Sambil berjalan masuk, La Paggaru teringat pesan almarhum ayahandanya, “Barangsiapa yang terbunuh karena membela hartanya maka ia syahid, dan barangsiapa terbunuh karena membela dirinya maka ia syahid, dan barangsiapa yang terbunuh karena mempertahankan agamanya maka ia syahid, dan barangsiapa yang terbunuh karena mempertahankan keluarganya maka ia syahid.” (HR. Abu Daud dan al-Tirmizi).
Pesan itu kini terngiang hebat di telinganya. Ya … ia harus mempertahankan diri, keluarga dan harta-bendanya. Maka La Paggaru berjanji pada dirinya sendiri, apapun akan ia lakukan untuk membela kehormatannya.
Mata kedua Pabbangkung tetap awas melihat penduduk yang berbaris.
“Tidak ada yang boleh bergerak!” teriak Pabbangkung berkuda putih lantang sambil mengacung-acungkan parang yang menyilaukan mata. Seluruh penduduk bergidik. Suasana begitu mencekam. Ditambah pula si raja siang sudah mulai tertelan di kegelapan malam. La Paggaru belum juga muncul.
“La Panggaru! La Panggaru! Keluar kau atau kubakar seluruh kampung ini!”
Pabbangkung berkuda coklat mulai menebas batang-batang padi yang tadi belum rampung diikat. “Srett … srett … srett….” Sesekali terdengar bunyi gemerincing parang beradu dengan batu.
“Bisa-bisanya kamu menipu kami, monyet kecil!” aum Pabbangkung berkuda putih. “Kau rasakan akibatnya, ya!”
Tiba-tiba terlihat sebuah titik api dari tangan salah satu Pabbangkung. Titik api itu kemudian meluncur ke atap rumah yang dimasuki La Paggaru. Apipun berkobar, melalap rumah-rumah penduduk.

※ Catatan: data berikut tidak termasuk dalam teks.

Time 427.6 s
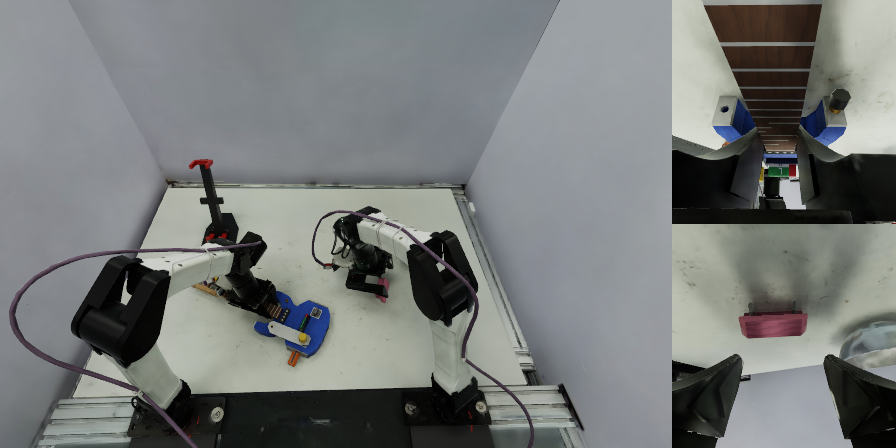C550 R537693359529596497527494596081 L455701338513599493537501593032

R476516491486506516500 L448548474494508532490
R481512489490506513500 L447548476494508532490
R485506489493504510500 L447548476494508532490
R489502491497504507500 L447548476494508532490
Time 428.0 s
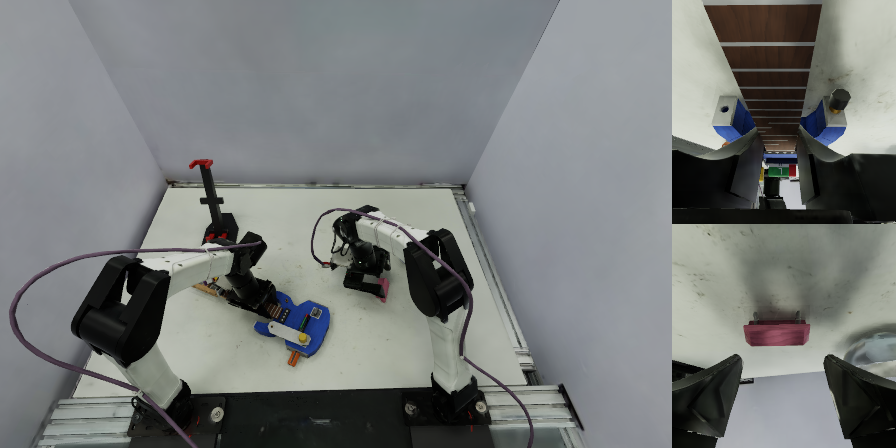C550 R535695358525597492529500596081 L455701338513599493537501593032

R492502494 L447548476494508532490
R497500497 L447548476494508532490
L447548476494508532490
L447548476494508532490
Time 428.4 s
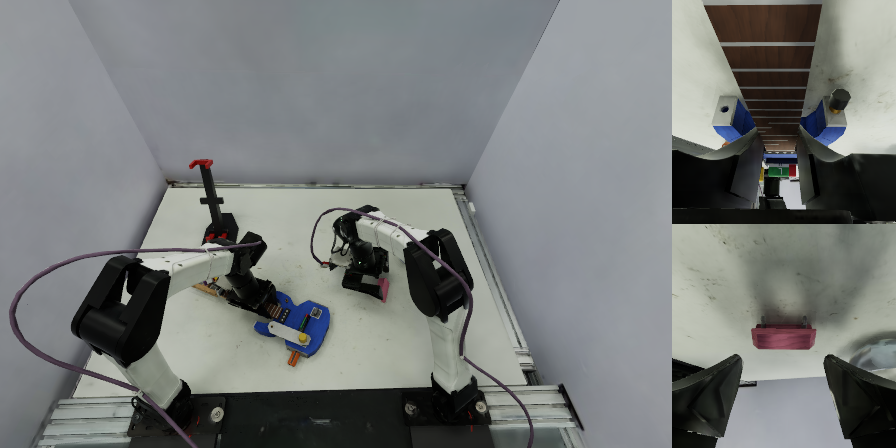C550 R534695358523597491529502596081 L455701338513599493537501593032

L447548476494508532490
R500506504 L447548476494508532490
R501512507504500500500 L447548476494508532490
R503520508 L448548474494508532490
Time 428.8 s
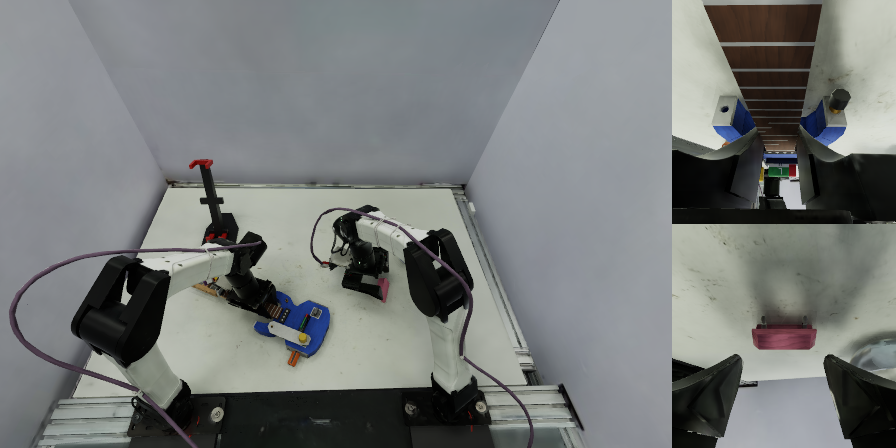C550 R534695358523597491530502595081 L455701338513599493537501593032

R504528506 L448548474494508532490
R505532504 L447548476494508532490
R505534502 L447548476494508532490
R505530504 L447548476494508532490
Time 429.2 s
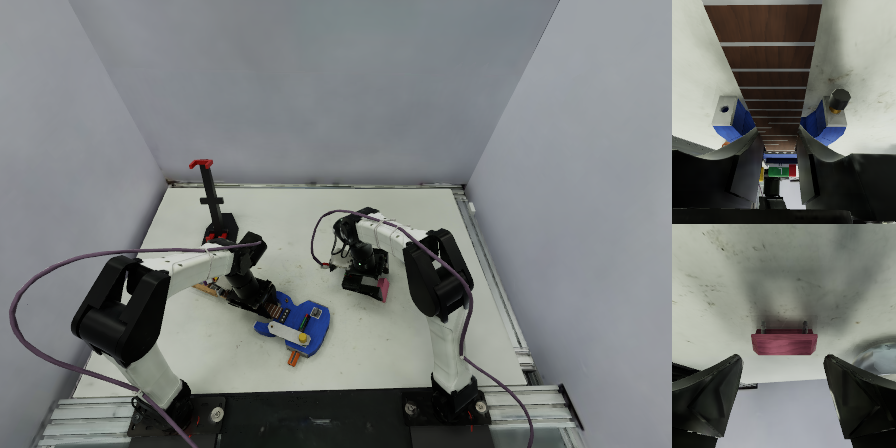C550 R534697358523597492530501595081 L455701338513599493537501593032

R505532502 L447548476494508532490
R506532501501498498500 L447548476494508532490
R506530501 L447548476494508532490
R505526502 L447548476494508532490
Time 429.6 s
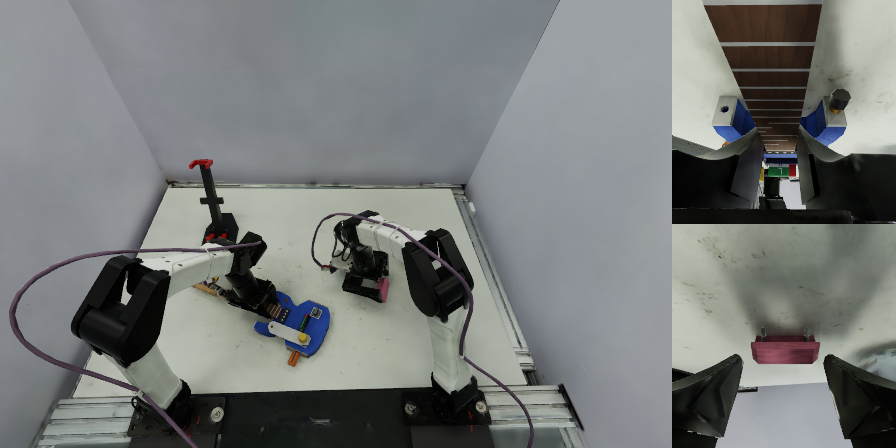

Di tengah hiruk-pikuk kebakaran, kedua Pabbangkung memacu kudanya menyisir rumah-rumah yang sedang terbakar. Suara derap kaki kuda dan gemuruh api yang sedang berkobar bagaikan musik pengantar kematian.
Tiba-tiba kuda putih tersungkur ke tanah yang menyebabkan Pabbangkung ikut pula terpental nyaris masuk ke dalam kobaran api. Dengan sigap Pabbangkung menarik tali kekang kudanya dan ternyata si kuda putih masih mampu berdiri. Ia memberi isyarat ke Pabbangkung berkuda coklat untuk meninggalkan kampung yang mereka bumi-hanguskan. Tidak cukup sampai di situ, Pabbangkung juga menculik ibu dan seorang adik lelaki La Paggaru.
Saudara-saudara dan keluarga La Paggaru sangat sedih namun mereka tak mampu berbuat banyak. Penduduk desa pun hanya bisa menangisi harta bendanya berupa rumah beratap daun rumbia, berdinding anyaman bambu dan beralaskan tanah.
Sedangkan La Paggaru tidak diketahui rimbanya hingga beberapa tahun kemudian.
***
LATAR Tahun 1950, Desa Watu, Marioriwawo, Kabupaten Soppeng, Sulawesi Selatan.